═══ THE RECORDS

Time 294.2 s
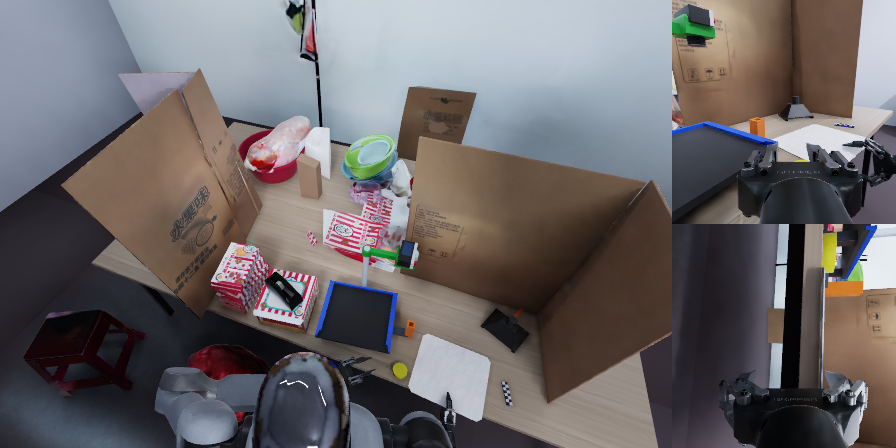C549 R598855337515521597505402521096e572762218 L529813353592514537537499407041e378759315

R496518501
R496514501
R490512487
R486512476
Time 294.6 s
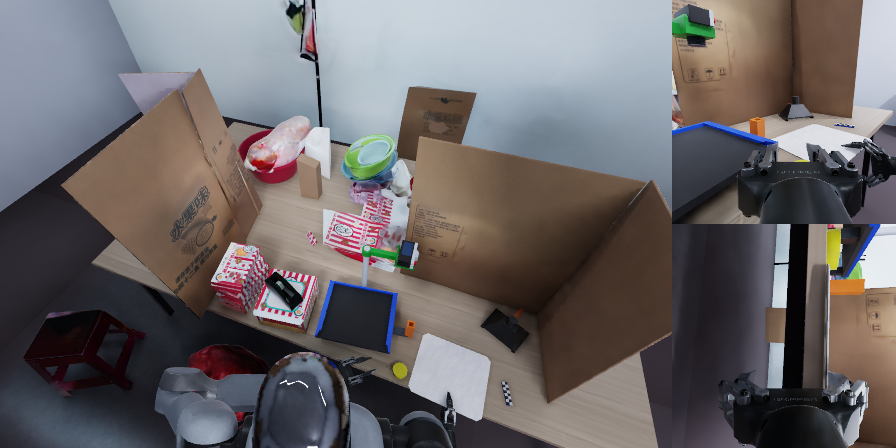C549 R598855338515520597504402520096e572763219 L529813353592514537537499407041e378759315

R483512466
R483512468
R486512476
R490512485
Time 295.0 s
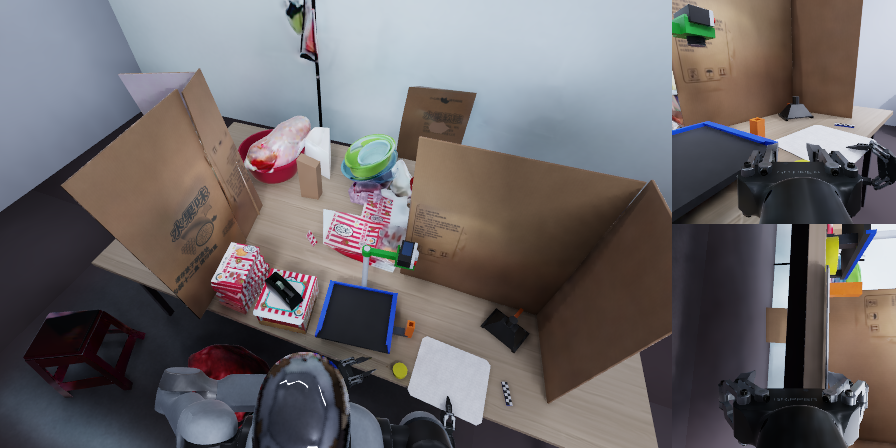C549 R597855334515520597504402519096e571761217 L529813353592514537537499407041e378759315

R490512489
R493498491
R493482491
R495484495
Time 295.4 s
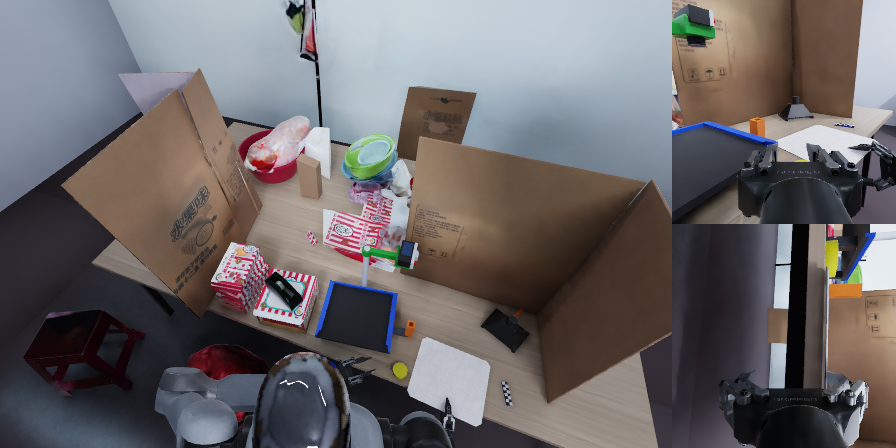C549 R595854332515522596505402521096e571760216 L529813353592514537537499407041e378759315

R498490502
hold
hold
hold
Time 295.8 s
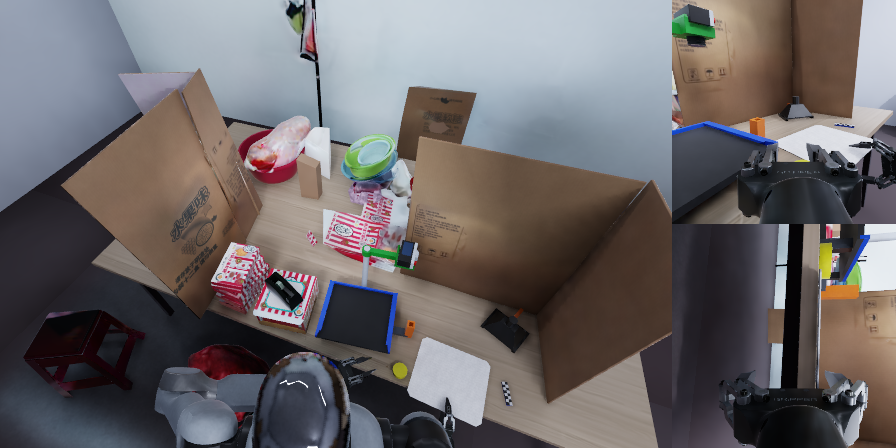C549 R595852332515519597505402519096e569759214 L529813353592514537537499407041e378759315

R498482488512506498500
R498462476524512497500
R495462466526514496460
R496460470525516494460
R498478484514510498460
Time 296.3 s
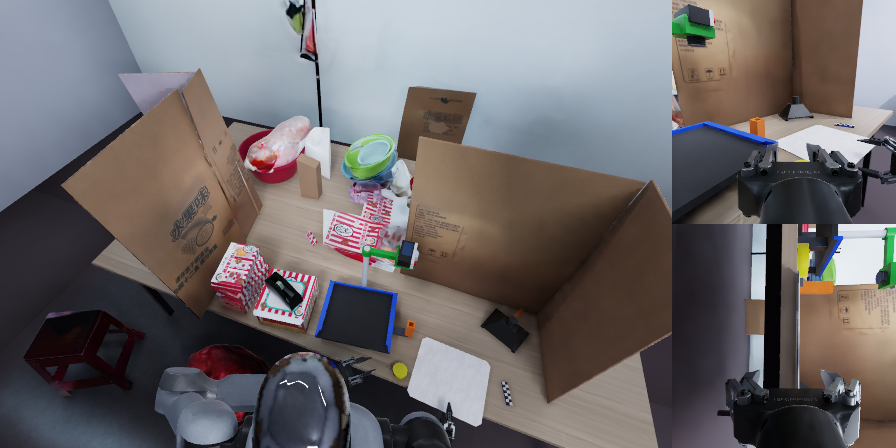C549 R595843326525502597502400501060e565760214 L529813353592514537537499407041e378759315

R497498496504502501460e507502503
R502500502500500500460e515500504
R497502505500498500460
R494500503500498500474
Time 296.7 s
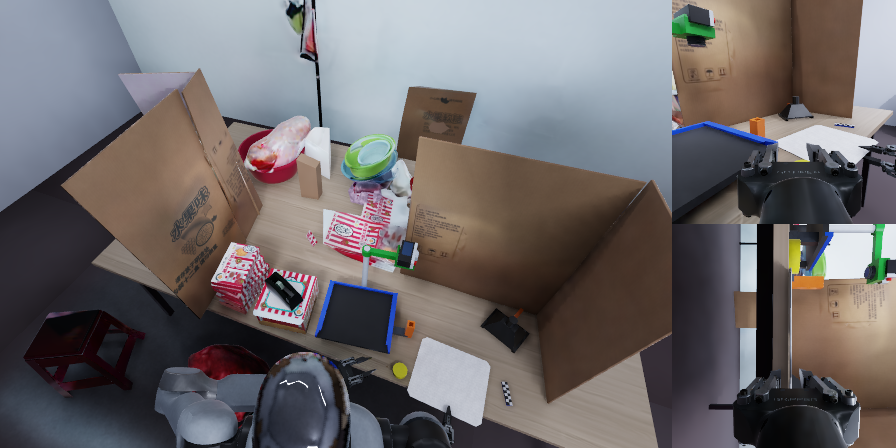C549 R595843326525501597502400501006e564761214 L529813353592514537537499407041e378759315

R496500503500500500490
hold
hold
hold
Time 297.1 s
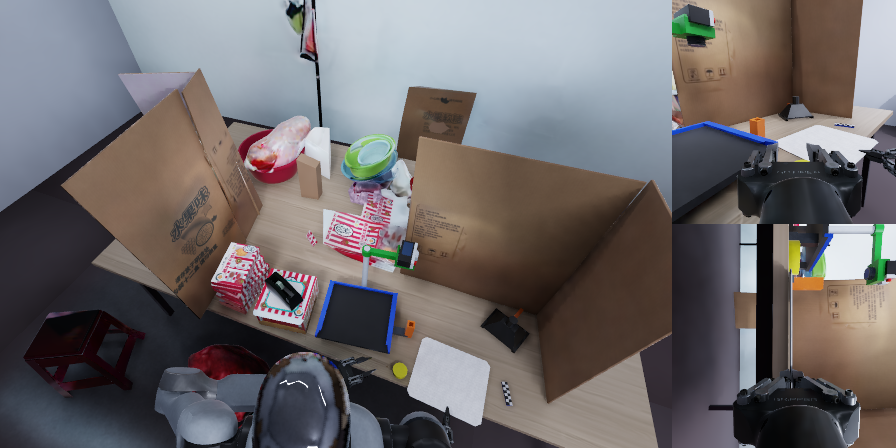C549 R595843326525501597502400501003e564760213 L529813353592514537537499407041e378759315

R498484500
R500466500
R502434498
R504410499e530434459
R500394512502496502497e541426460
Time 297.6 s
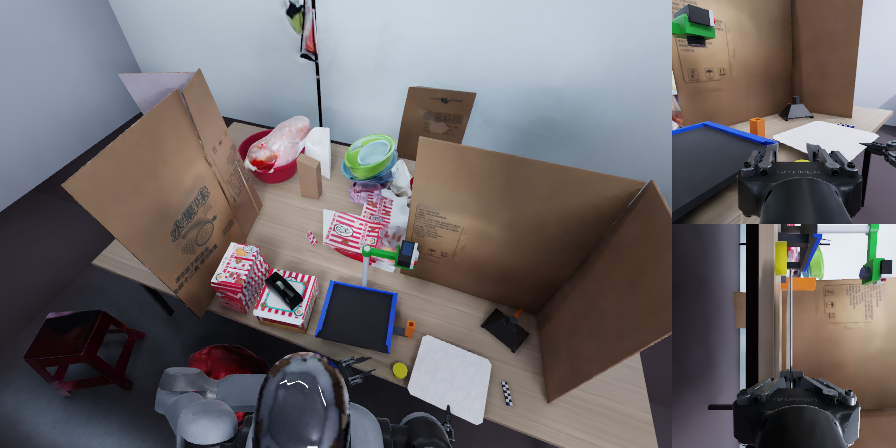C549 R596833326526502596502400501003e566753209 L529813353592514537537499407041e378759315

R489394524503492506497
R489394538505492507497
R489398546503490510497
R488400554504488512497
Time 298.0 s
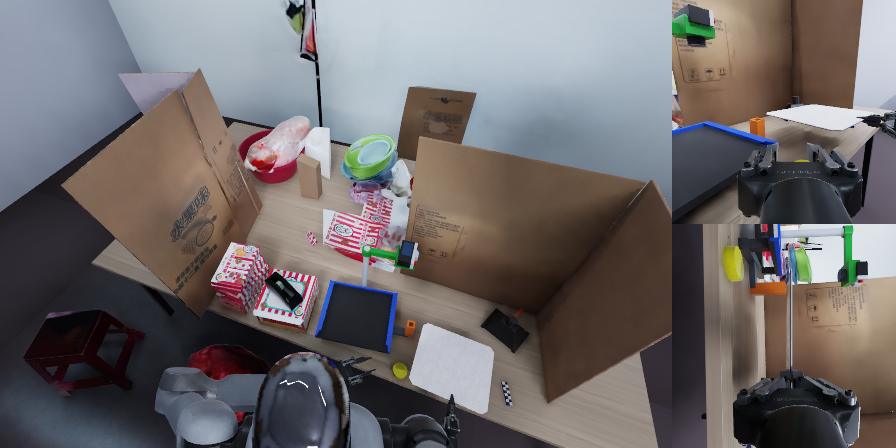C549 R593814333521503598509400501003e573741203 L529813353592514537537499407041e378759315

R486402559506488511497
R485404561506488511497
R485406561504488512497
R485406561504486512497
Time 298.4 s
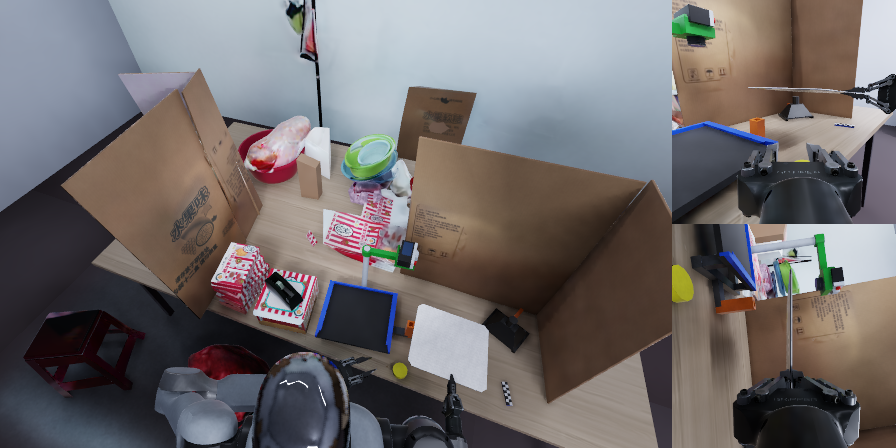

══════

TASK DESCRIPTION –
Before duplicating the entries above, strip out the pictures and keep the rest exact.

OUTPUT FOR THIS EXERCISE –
Time 294.2 s
C549 R598855337515521597505402521096e572762218 L529813353592514537537499407041e378759315

R496518501
R496514501
R490512487
R486512476
Time 294.6 s
C549 R598855338515520597504402520096e572763219 L529813353592514537537499407041e378759315

R483512466
R483512468
R486512476
R490512485
Time 295.0 s
C549 R597855334515520597504402519096e571761217 L529813353592514537537499407041e378759315

R490512489
R493498491
R493482491
R495484495
Time 295.4 s
C549 R595854332515522596505402521096e571760216 L529813353592514537537499407041e378759315

R498490502
hold
hold
hold
Time 295.8 s
C549 R595852332515519597505402519096e569759214 L529813353592514537537499407041e378759315

R498482488512506498500
R498462476524512497500
R495462466526514496460
R496460470525516494460
R498478484514510498460
Time 296.3 s
C549 R595843326525502597502400501060e565760214 L529813353592514537537499407041e378759315

R497498496504502501460e507502503
R502500502500500500460e515500504
R497502505500498500460
R494500503500498500474
Time 296.7 s
C549 R595843326525501597502400501006e564761214 L529813353592514537537499407041e378759315

R496500503500500500490
hold
hold
hold
Time 297.1 s
C549 R595843326525501597502400501003e564760213 L529813353592514537537499407041e378759315

R498484500
R500466500
R502434498
R504410499e530434459
R500394512502496502497e541426460
Time 297.6 s
C549 R596833326526502596502400501003e566753209 L529813353592514537537499407041e378759315

R489394524503492506497
R489394538505492507497
R489398546503490510497
R488400554504488512497
Time 298.0 s
C549 R593814333521503598509400501003e573741203 L529813353592514537537499407041e378759315

R486402559506488511497
R485404561506488511497
R485406561504488512497
R485406561504486512497
Time 298.4 s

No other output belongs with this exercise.